Tuesday, October 1, 2013

Glow Regatta Caps Midwest District Season



There are a lot of things you can control about a regatta: advertise your upcoming event plenty early, line up race committee members, arrange for registration, organize food and trophies. The one thing we all know that you can’t organize is the wind.

For our seventh annual Glow we have become a well-oiled machine: registration, t-shirt orders, race committee, it was all working flawlessly. Then came the weather to mess us up. All week we’d been watching NOAA predictions. There was a gust line on Saturday that had me worried on Tuesday. I was sure by Wednesday it would be gone. Wrong. It was there and growing stronger. Same thing Thursday. By Friday I couldn’t even look.

What can you do? You host a regatta and you wait and hope the weather will cooperate. Saturday dawned calm. I knew that could be misleading, but I was privately hopeful. Even by the skippers’ meeting at 10 a.m. it didn’t seem too bad. There were no whitecaps, after all. When we launched an hour later, however, conditions were looking decidedly less calm. Seasoned sailors were looping and spinning on their way to the course. We headed out and looped and spun ourselves.

Happily, the race committee saw the situation and, instead of starting a race, sent everyone in. Luckily no one capsized but there were some close calls.

In the end the only capsize was later in the evening, after dinner, when a picnic table overbalanced, sending a couple sailors overboard! Hardly any alcohol was involved, honest!

After all the boats came in and were pulled out we sat and watched in wonder as the wind grew and grew. There was talk of gusts to 32 or 38 mph. This was a rare instance where not a soul grumbled about the race committee’s call … probably because we’d all been out and experienced those gusts! 

Here are all the chairs toppled by the wind


A few sailors went into Clinton to experience the Apple and Pork Festival (it’s a Midwest thing, I think), but most people hung around at the club and visited. We had a volleyball net, but the ground was like cement since it had been so dry, so I didn’t even pull it out…note to self, we need one of those bean bag toss games… The beer, courtesy of Deb and Luther Torgerson, of Madison, WI, held up all day, though. 

Camp Torgerson!


We moved up our dinner schedule because of the threat of rain. After our steak cookout, followed by brownies and cookies and more beer we all sat by the bonfire and decked ourselves out in glow sticks. No sailing, but so far, a good regatta even so. 



Luckily the rain held off until the middle of the night. At least one tent was flooded but I think everyone else stayed fairly dry. The morning dawned clear and cooler and the wind was, as Goldilocks would say, just right. Not too big, not too small.

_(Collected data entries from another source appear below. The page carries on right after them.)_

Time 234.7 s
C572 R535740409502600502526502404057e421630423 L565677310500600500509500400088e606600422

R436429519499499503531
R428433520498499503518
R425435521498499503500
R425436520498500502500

After a hot breakfast cooked over the fire by Ken Johnson and his trusty sous chefs Chris Tesdal, Jamie Cash, and Maria Benner, we all headed to the course. We had one minor setback at the ramp when Henry Schultz’s Prius got stuck in the gravel. Luckily that car is so light we just pushed it right out and used a four-wheel drive to pull his trailer. Then we were in business!!

Even though our cutoff was noon, we fit in three, good-length, windward-leeward, twice-around races in about 10 mph wind, which I think was enough for everyone to feel as if they’d really been sailing. The wind was shifty enough that fleet positions changed frequently, which was both frustrating and exhilarating, of course. 

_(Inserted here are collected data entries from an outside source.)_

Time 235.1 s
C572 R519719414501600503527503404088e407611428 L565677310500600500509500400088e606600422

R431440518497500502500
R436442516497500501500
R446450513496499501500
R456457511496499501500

In the end, Ryan Malmgren and Stacey Rieu, sailing Rick’s Café Américain, sailed strong and consistently, followed closely by Harry and Carrie Carpenter, sailing Eva, a new boat he delivered to Frank and Marianne Gerry at the regatta. 

Here are Harry, Ryan and Frank at Frank's new boat, Eva

Randy Adolphs and his son, Dave, sailing Into the Mystic, had a strong regatta, finishing third. Ben Williams and Deb Aronson finished fourth and Frank and Marianne Gerry finished fifth.

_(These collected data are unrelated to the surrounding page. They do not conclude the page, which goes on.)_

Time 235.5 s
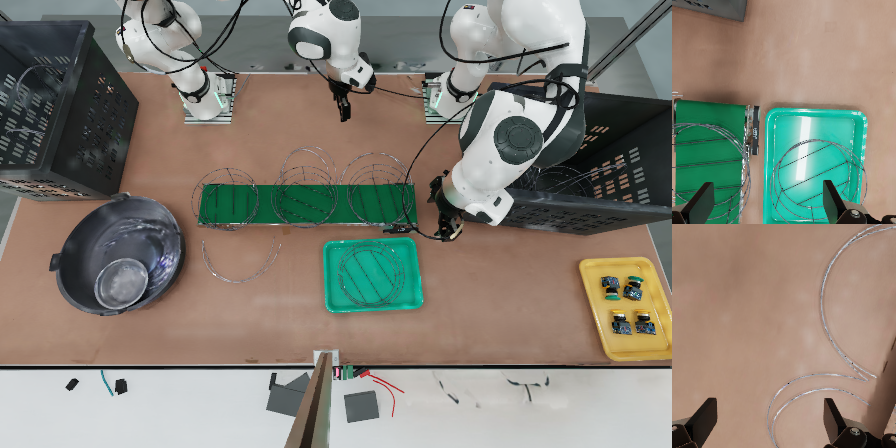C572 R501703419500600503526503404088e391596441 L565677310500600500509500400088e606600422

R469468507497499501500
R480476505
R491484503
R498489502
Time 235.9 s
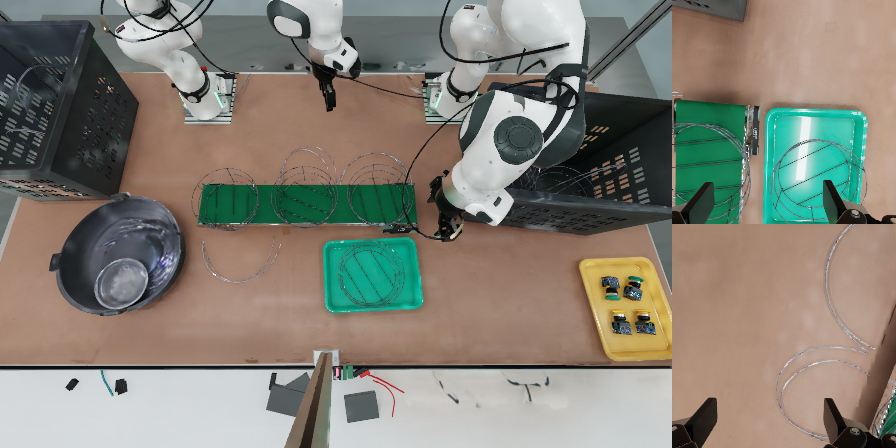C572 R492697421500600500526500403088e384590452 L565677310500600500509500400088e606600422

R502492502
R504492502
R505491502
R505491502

This year trophies were neon-colored towels, embroidered with contrasting, neon thread.

In a new Glow tradition, we offered hamburgers for lunch. Considering how fast everyone stopped what they were doing and came to eat, I realize we should have started doing that years ago, rather than having everyone hit the road hungry. So, another note to self, buy more hamburgers next year!